Ryan scraped the chair back and headed over to the small convenience shop next to the McDonald's, doing his best to keep Emily in his sight the whole time. He searched as quickly as he could, until he came across a small travel kit which included a small handheld mirror. He paid for it and headed back to where Emily sat, looking bewildered. He opened the kit and took out the mirror, pretending to study himself in it, while in reality looking for Red-eyes. He found him almost immediately, sitting at the table next to them. A table he had not noticed before. Ryan slid the mirror over to Emily.

"Look into it, and tell me what you see over there," he said softly. He gestured in the direction he knew Red-eyes to be, pointing with his left hand as it lay on the table while his right forearm blocked it from Red-eyes view. "Try not to get his attention."

"Whose attention?" she whispered back, but she had caught his mood, so she tried to use the mirror to look in the direction he indicated while only appearing to look at herself. When her eyes widened, he shook his head slightly. She handed the mirror back, then they both stood up, leaving her salad behind. They walked away with their heads together.

"We do not want to get on a plane with him. There'd be nowhere to run," Ryan said as softly as possible while still being audible in the noisy airport.

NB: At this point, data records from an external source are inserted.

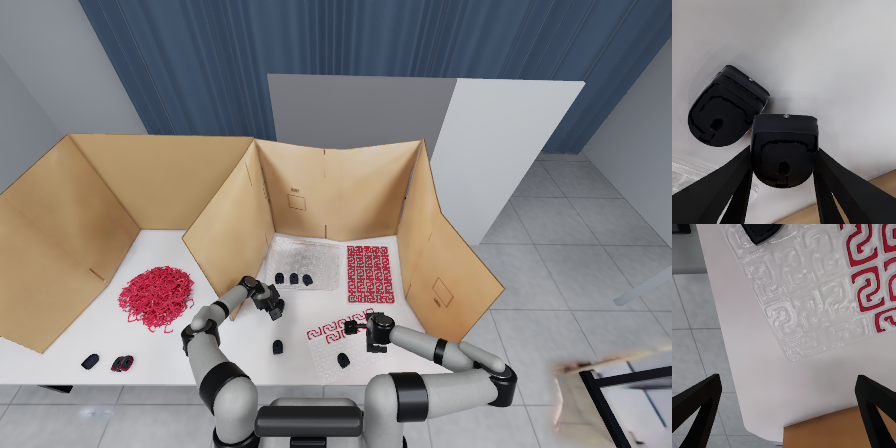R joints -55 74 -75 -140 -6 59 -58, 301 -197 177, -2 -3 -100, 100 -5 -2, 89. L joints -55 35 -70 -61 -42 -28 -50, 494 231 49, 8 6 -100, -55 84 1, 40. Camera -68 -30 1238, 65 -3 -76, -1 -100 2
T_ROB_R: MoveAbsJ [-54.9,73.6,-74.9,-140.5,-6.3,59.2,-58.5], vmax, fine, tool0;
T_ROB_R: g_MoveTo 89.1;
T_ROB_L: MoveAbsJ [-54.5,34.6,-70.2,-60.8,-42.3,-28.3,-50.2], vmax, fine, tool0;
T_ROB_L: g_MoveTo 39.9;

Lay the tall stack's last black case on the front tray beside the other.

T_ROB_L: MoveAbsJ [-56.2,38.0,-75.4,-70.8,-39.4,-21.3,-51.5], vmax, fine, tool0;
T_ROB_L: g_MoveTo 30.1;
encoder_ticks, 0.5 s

"I agree. But how did he get here? Did he fly with us? Why didn't he attack us then? Why isn't he attacking us now?"

"I don't know. Nor do I know why we can't see him normally now like we could before, or why we can see him in the mirror. I doubt he knows about that, or he would have been careful around mirrors."

"I don't think the rules apply to psychotic mutant demons."

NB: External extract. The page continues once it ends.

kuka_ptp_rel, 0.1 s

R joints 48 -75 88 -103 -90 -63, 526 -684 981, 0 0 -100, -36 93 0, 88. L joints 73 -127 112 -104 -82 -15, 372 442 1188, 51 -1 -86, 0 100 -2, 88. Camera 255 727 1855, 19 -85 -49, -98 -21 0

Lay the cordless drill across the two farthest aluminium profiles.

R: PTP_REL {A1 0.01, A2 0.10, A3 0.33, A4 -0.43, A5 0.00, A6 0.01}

Ryan shook his head. "No, I don't believe that. There have to be some rules or else we'd be dead already. You know more about theology than I do, but isn't it the study of spiritual rules? They're different, but there are still rules."

"I've never heard it stated that way. I'm not sure whether that's a good definition of theology or not; I'll have to ask Dom. Anyway, maybe he does follow some rules. So what? We have no idea what they are, and from what we've seen they're incredibly complicated, unless..."

"Unless what?"

"I thought I had an idea there, but I guess I didn't."

"Well, if you do have an idea, please share it with me, because I am really, really lost here."

"So what do you want to do?"

"If we're not getting on that plane, we need some other transportation. I say we leave the terminal and go rent a car."

"Just like that?"

"Why not? Atlanta's not just a Delta hub, it's also a major destination in and of itself. People fly here, leave the terminal, pick up their baggage, and rent a car. That's what we're going to do, minus the luggage."

"And if he follows us? He might attack us, or get in the car with us, or whatever."

"We'll use the mirror to keep an eye out for him, and we'll check the car before we get going. If we see him, we run on foot. But I'd rather be driving a car, wouldn't you?"


This chapter is 3,326 words long, bringing this short story to a total of 17,636 words. I still have no clue where it's going or how long it will be, but I am starting to get an inkling of what's been going on. Before this, I was as confused as Ryan, now I'm slightly less confused.